The new architecture actually shifts the management and scheduling tasks to Applicationmaster, and the entire task needs to be repeated if the node where the Applicationmaster resides is hung up. Originally Jobtracker can run on the relatively stable master, the error probability is low; now applicationmaster run on some slave, the probability of error is very high. Moreover, the new architecture breaks the original simple master-slave model, and the communication and dependency between nodes become more complicated, which increases the difficulty of network optimization. If you put applicationmaster all on master, then Master will have a very heavy burden (need to deal with a variety of persistent heartbeat and explosive RPC requests such as gettaskcompletionevents), However, this problem can be solved through distributed master (Google has already implemented).
3. Resource management approach
The original simple static slot as a resource unit is really not a good description of the resource situation of the cluster. The new architecture will more granular control of CPU, memory, disk, network resources. Each task is executed in container and can only use the system resources to which it is assigned. The allocation of resources can be realized by dynamic adjustment of static estimation.
4. Support other programming models
Because the management and scheduling of tasks are carried out by Applicationmaster, Applicationmaster are relatively independent of other modules of the system, and users can even deploy their own applicationmaster to support other programming models. This allows other applications that are not suitable for MapReduce implementations to run in the same Hadoop cluster.

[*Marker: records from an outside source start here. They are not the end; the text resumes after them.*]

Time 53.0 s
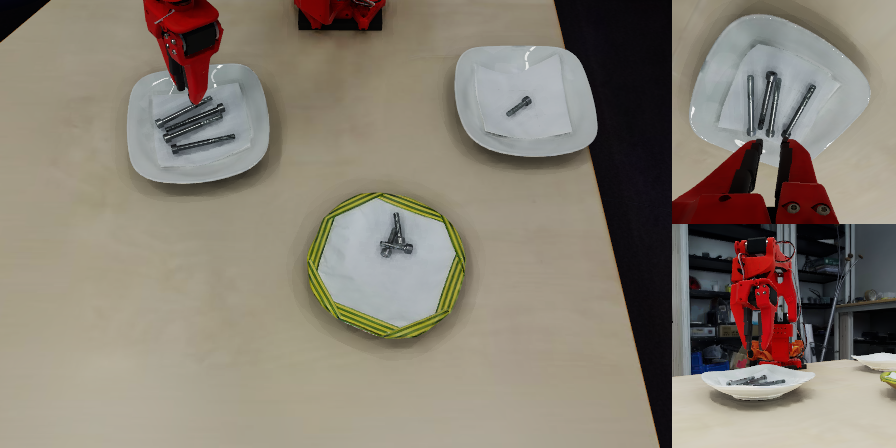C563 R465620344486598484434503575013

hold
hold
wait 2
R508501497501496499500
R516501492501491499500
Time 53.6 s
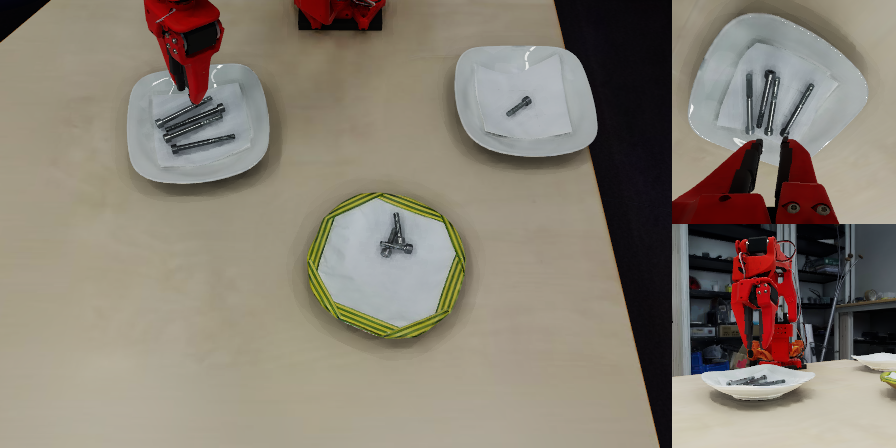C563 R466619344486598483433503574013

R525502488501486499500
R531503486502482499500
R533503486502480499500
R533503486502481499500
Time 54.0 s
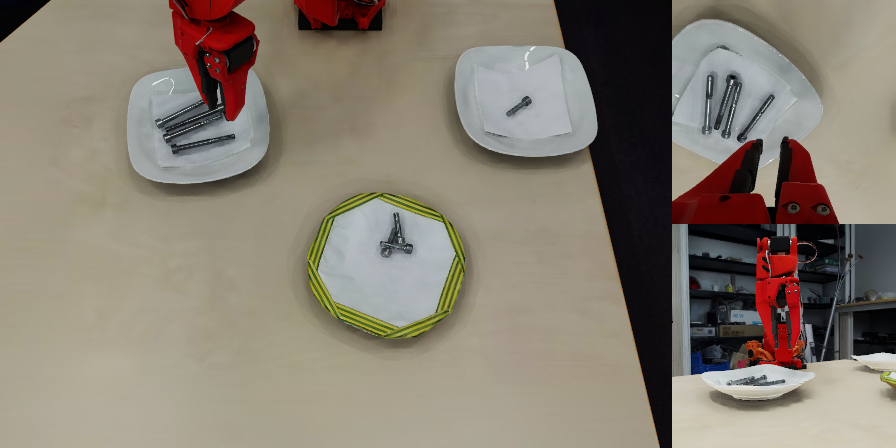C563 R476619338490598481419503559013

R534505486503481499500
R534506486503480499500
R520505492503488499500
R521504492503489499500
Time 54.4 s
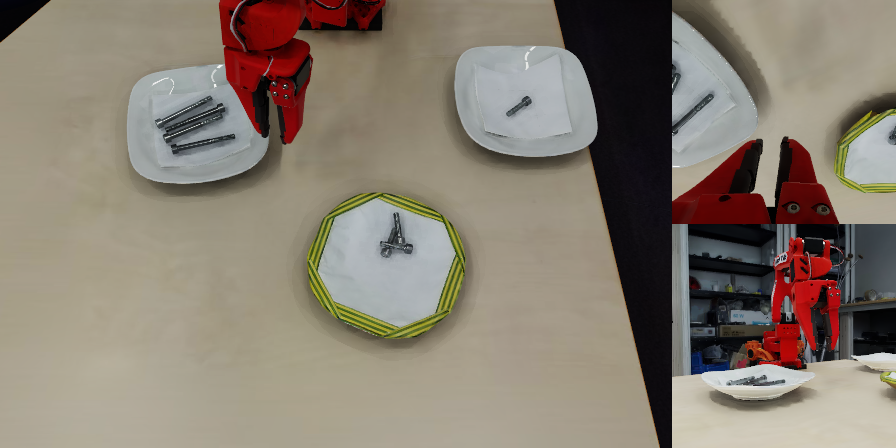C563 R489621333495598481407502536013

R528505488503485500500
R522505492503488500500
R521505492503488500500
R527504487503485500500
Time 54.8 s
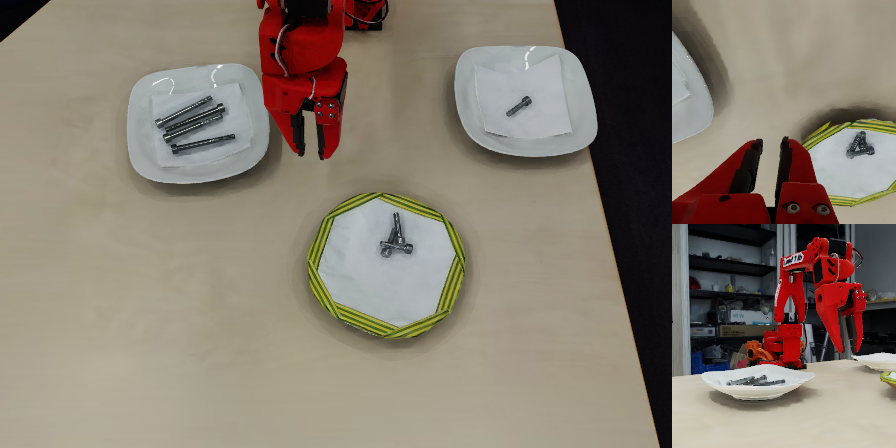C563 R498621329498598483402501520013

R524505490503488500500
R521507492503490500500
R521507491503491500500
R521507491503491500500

Scalability Implementation
Scalability is important for current hardware trends, and currently has 4000 hosts in the MapReduce cluster. However, the 2009-year cluster of 4000 hosts (8 cores, 16GB of RAM, 4TB storage) has only half the processing power of 4000 hosts (16 cores, 48GB memory, 24TB storage) in the cluster for 2011 years. In addition, considering the operating costs, forcing the cluster to run 6000 hosts, there may be more.
Usability implementation
Resourcemanager--resourcemanager uses Apache's zookeeper to implement failover. When ResourceManager fails, the cluster state can be quickly restored through the Apache zookeeper. After a failover, all applications running in the queue are restarted.
Applicationmaster--mapreduce NextGen supports specific checks for applicationmaster applications. MapReduce Applicationmaster can recover from failure and recover to HDFs saved state by itself.

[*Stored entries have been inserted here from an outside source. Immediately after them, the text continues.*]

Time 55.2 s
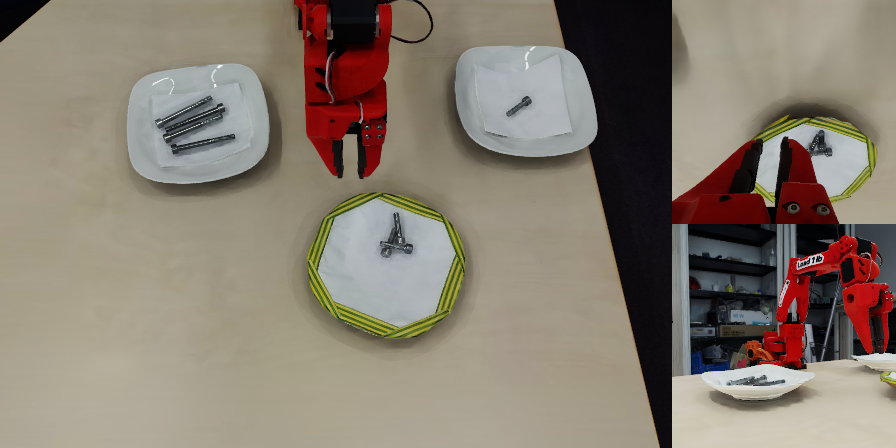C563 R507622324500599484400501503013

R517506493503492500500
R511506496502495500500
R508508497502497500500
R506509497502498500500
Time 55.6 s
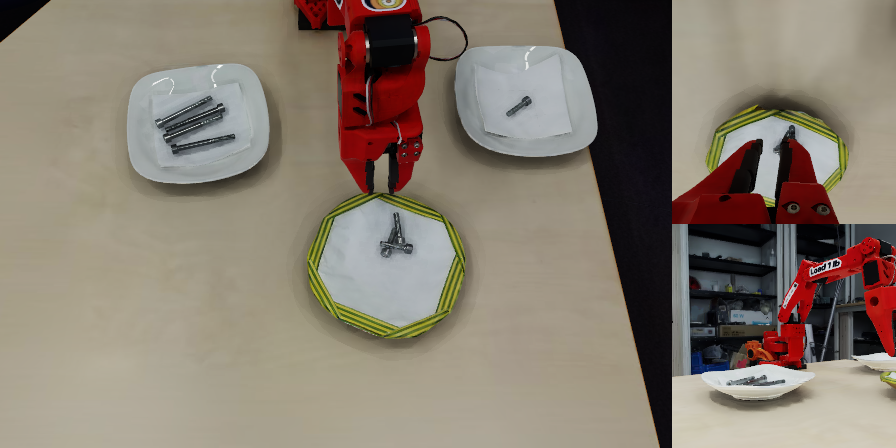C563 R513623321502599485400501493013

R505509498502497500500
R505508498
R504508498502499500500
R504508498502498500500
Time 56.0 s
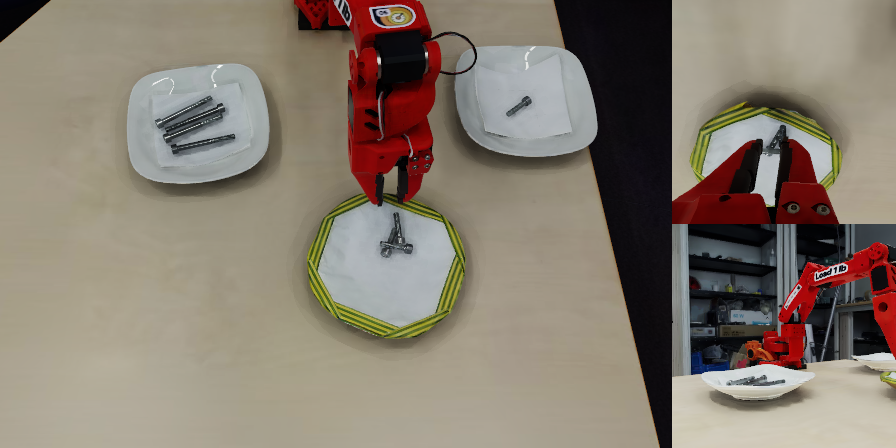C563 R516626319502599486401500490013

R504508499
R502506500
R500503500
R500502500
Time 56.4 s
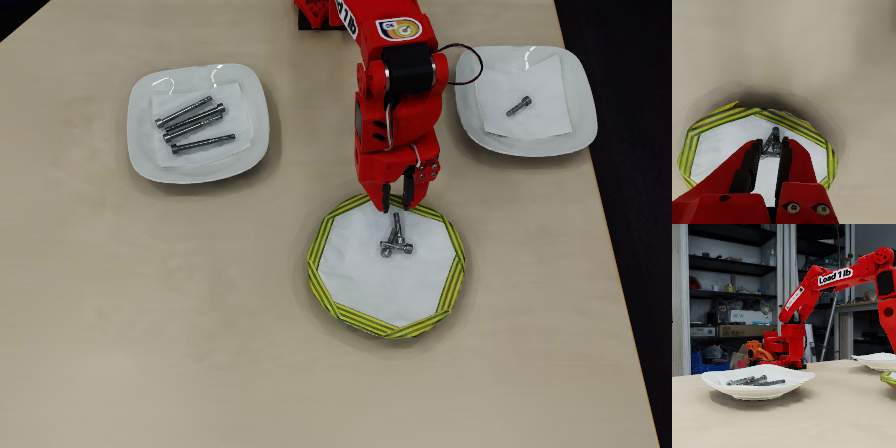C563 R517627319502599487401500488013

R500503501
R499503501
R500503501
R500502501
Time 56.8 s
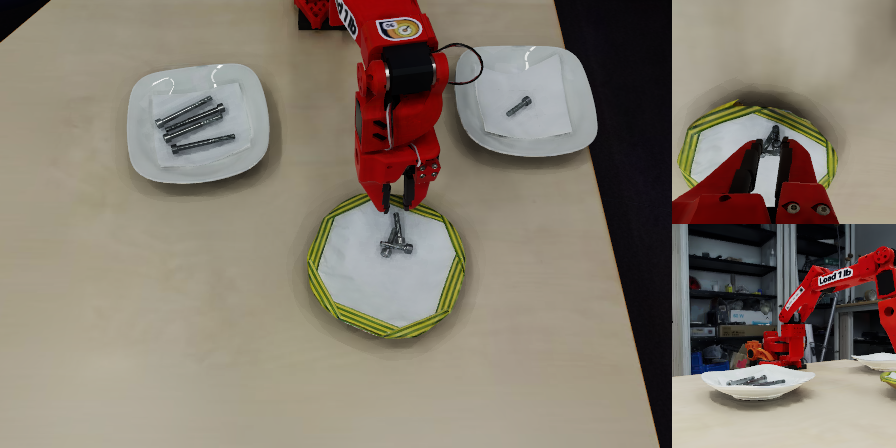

Compatibility implementation
The MapReduce NextGen uses the wire-Compatibility Protocol (wire-compatible protocols) to allow different versions of servers and clients to exchange information. In future releases, this feature will remain in place to ensure that the cluster is still compatible after the upgrade.
Cluster implementation
MapReduce NextGen resource uses regular concept scheduling and assigns resources to individual applications. Each machine in a cluster is conceptually composed of resources, such as memory, I/O bandwidth, and so on.

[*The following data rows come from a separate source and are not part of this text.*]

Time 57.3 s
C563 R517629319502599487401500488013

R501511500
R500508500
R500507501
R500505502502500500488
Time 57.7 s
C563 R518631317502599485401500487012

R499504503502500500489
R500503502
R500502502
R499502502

Support for other programming models
MapReduce's NextGen provides a fully generic computing framework to support MapReduce and other paradigms.
The architecture ultimately allows users to implement custom Applicationmaster, which can require ResourceManager resources to exploit them. Therefore, it supports multiple programming, such as Mapreduce,mpi,master-worker and iterative models on Hadoop. and allows the appropriate framework to be used for each application. This runs MapReduce outside the custom framework for applications such as K, Page-rank.
Conclusion
Apache Hadoop, especially the mapreduce of Hadoop, is a very successful Open-source project that handles large datasets. We recommend that Hadoop MapReduce improve usability, improve cluster usage, and provide a paradigm of programming architecture as well as
To achieve rapid development. Yahoo will work with the Apache Foundation to raise the ability of Hadoop to handle large data to a new level.